On Tue, 2008-10-07 at 17:55 -0600, Matthew Wilcox wrote:
> On Tue, Oct 07, 2008 at 04:35:42PM -0700, Harvey Harrison wrote:
> > On Tue, 2008-10-07 at 17:28 -0600, Matthew Wilcox wrote:
> > > On Tue, Oct 07, 2008 at 02:53:11PM -0700, Harvey Harrison wrote:
> > > > In addition, there are some subsystems (scsi) that are looking into some
> > > > differently sized endian helpers (be24) and it may be worthwhile to have
> > > > some agreement whether it is worth making them common infrastructure and
> > > > whether they should present a similar API to the common byteorder/unaligned
> > > > API.
> > > 
> > > I still think SCSI should have its own accessors, even if they're
> > > just wrappers around the common BE code.
> > > 
> > 
> > I thought it was generally discouraged that subsystems have trivial
> > wrappers like that, otherwise you wind up with:
> > 
> > scsi_get_u32
> > usb_get_u32
> > v4l_get_u32
> > 
> > ... and so on, where as if they all used the common names, people more
> > used to other areas of the kernel can still recognize what the code
> > is doing without having the lookup another define.
> 
> My point is that they don't have to recognise what the code is doing.
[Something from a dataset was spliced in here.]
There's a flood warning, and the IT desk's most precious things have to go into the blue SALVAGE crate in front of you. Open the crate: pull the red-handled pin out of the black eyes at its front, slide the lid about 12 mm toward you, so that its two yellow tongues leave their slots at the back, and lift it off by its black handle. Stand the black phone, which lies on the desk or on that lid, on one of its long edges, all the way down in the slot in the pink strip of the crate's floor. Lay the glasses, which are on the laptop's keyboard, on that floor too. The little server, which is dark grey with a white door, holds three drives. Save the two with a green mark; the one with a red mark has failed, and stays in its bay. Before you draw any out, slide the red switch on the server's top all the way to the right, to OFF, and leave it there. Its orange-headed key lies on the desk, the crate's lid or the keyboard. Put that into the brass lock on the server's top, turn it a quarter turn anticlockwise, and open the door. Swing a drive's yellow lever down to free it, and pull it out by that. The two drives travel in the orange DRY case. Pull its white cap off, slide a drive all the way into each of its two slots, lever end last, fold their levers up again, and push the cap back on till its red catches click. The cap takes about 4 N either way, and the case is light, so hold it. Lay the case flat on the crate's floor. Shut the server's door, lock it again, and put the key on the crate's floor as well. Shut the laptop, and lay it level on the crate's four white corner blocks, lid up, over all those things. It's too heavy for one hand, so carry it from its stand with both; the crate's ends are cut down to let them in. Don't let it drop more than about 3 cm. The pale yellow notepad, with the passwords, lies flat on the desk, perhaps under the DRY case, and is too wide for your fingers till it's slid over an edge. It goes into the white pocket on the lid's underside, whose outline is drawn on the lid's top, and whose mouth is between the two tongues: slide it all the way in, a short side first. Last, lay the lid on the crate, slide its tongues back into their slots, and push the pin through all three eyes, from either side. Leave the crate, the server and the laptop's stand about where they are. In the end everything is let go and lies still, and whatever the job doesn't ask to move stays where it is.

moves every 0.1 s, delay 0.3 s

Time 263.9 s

> They don't have to know if the protocol is BE or LE, only that USB code
> is accessing the data in the appropriate way for USB.
> 

Or you go the packed-struct route and use the common helpers, and sparse tells
you if you use the wrong endianness.  Even better, the structs act as decent
documentation of the data being worked on.